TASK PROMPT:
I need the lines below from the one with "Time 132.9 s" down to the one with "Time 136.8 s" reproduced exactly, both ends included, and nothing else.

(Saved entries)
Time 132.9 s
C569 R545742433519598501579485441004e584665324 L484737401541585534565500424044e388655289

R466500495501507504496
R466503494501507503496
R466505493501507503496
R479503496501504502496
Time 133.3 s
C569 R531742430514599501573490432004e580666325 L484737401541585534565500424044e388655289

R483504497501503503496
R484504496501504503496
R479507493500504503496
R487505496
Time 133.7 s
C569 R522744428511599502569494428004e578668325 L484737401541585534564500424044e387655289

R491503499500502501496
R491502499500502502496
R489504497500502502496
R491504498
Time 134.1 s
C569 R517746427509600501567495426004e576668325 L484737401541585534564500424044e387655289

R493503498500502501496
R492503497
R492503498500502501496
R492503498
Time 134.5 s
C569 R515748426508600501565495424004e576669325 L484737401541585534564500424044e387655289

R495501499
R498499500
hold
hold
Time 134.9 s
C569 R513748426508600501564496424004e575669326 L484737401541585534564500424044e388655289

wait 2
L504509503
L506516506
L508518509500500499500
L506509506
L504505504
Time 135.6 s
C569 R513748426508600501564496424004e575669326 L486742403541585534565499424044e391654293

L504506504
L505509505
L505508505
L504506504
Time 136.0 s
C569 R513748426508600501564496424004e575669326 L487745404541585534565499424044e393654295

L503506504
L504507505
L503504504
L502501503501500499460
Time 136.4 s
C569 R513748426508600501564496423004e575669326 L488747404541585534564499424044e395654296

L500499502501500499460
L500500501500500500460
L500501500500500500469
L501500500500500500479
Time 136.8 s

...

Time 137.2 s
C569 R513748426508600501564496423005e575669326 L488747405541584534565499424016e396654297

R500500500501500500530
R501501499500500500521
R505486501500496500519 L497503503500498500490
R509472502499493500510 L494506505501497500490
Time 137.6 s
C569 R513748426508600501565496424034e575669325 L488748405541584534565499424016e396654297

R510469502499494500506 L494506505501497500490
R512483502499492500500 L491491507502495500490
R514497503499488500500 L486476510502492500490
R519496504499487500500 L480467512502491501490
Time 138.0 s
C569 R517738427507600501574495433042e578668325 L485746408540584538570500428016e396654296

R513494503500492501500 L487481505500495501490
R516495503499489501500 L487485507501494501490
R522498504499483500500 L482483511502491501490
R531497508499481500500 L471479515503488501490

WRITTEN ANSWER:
Time 132.9 s
C569 R545742433519598501579485441004e584665324 L484737401541585534565500424044e388655289

R466500495501507504496
R466503494501507503496
R466505493501507503496
R479503496501504502496
Time 133.3 s
C569 R531742430514599501573490432004e580666325 L484737401541585534565500424044e388655289

R483504497501503503496
R484504496501504503496
R479507493500504503496
R487505496
Time 133.7 s
C569 R522744428511599502569494428004e578668325 L484737401541585534564500424044e387655289

R491503499500502501496
R491502499500502502496
R489504497500502502496
R491504498
Time 134.1 s
C569 R517746427509600501567495426004e576668325 L484737401541585534564500424044e387655289

R493503498500502501496
R492503497
R492503498500502501496
R492503498
Time 134.5 s
C569 R515748426508600501565495424004e576669325 L484737401541585534564500424044e387655289

R495501499
R498499500
hold
hold
Time 134.9 s
C569 R513748426508600501564496424004e575669326 L484737401541585534564500424044e388655289

wait 2
L504509503
L506516506
L508518509500500499500
L506509506
L504505504
Time 135.6 s
C569 R513748426508600501564496424004e575669326 L486742403541585534565499424044e391654293

L504506504
L505509505
L505508505
L504506504
Time 136.0 s
C569 R513748426508600501564496424004e575669326 L487745404541585534565499424044e393654295

L503506504
L504507505
L503504504
L502501503501500499460
Time 136.4 s
C569 R513748426508600501564496423004e575669326 L488747404541585534564499424044e395654296

L500499502501500499460
L500500501500500500460
L500501500500500500469
L501500500500500500479
Time 136.8 s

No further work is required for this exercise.